Continuous Column that May Influence the Response Variable (weeks_at_number_one)
bpm (beats per minute as provided by Spotify)
lm_bpm <- lm(weeks_at_number_one ~ bpm, data = billboard)
summary(lm_bpm)
##
## Call:
## lm(formula = weeks_at_number_one ~ bpm, data = billboard)
##
## Residuals:
## Min 1Q Median 3Q Max
## -1.9634 -1.9363 -0.9395 1.0523 16.0718
##
## Coefficients:
## Estimate Std.
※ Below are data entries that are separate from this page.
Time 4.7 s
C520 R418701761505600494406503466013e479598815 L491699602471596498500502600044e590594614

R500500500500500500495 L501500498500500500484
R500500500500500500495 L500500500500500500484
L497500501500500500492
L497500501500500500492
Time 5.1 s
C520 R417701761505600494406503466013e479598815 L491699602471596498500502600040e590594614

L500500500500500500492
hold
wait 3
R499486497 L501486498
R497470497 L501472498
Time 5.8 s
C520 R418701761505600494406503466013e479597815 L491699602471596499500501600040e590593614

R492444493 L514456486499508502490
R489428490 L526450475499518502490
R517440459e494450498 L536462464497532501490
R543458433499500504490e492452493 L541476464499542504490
Error t value Pr(>|t|)
## (Intercept) 2.8979091 0.3723397 7.783 1.55e-14 ***
## bpm 0.0003743 0.0031440 0.119 0.905
## ---
## Signif. codes: 0 '***' 0.001 '**' 0.01 '*' 0.05 '.' 0.1 ' ' 1
##
## Residual standard error: 2.646 on 1173 degrees of freedom
## (2 observations deleted due to missingness)
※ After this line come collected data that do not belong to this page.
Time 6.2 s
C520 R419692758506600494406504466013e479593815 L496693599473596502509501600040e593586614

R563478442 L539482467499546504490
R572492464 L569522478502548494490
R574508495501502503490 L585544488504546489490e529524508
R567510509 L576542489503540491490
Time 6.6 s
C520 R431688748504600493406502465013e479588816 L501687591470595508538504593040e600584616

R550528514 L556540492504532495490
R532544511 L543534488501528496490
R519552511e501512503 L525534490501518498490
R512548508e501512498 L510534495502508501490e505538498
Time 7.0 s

## Multiple R-squared: 1.208e-05, Adjusted R-squared: -0.0008404
## F-statistic: 0.01418 on 1 and 1173 DF, p-value: 0.9052
ggplot(billboard, aes(x = bpm, y = weeks_at_number_one)) +
geom_point(alpha = 0.5) +
geom_smooth(method = "lm", se = FALSE) +
labs(
title = "Tempo (bpm) vs. Weeks at Number One",
x = "Beats per Minute",
y = "Weeks at Number One"
) +
theme_minimal()
## `geom_smooth()` using formula = 'y ~ x'
## Warning: Removed 2 rows containing non-finite outside the scale range
## (`stat_smooth()`).
## Warning: Removed 2 rows containing missing values or values outside the scale range
## (`geom_point()`).
First, the intercept is about 2.898 and represents the predicted number of weeks that a song would stay at number one when the bpm is zero, which doesn’t make sense conceptually as a bpm of zero isn’t realistic in music. Second, the bpm coefficient is roughly 0.000374 and shows the expected change in weeks at number one as bpm increases by one each time. This bpm coefficient is rather small, and suggests that changes in tempo have essentially no direct effect on the longevity of songs on the Billboard Hot 100 chart. As for the p-value for bpm, it sits at 0.905 and is far beyond the usual significance threshold of 0.05. Due to this finding, we fail to reject the null hypothesis that the slope is equal to zero, meaning that there’s no statistical evidence that bpm is directly related to the number of weeks a song is at number one. Lastly, the multiple R-squared value is very small, sitting at 0.00001208, which shows that bpm doesn’t explain the variation in weeks at number one hardly at all. Based on these results, they obviously suggest that tempo, or bpm, doesn’t meaningfully influence song longevity on the Billboard Hot 100 chart. Whether tempos are slower or faster, they seem to reflect similar levels of chart success. Like we discussed earlier, for stakeholders like artists, producers, and record labels, this implies that tempo by itself isn’t a determining factor in achieving success regarding chart longevity. As we saw before, aspects like genre or potentially marketing and popularity are more likely to be more important in determining chart longevity for number one songs.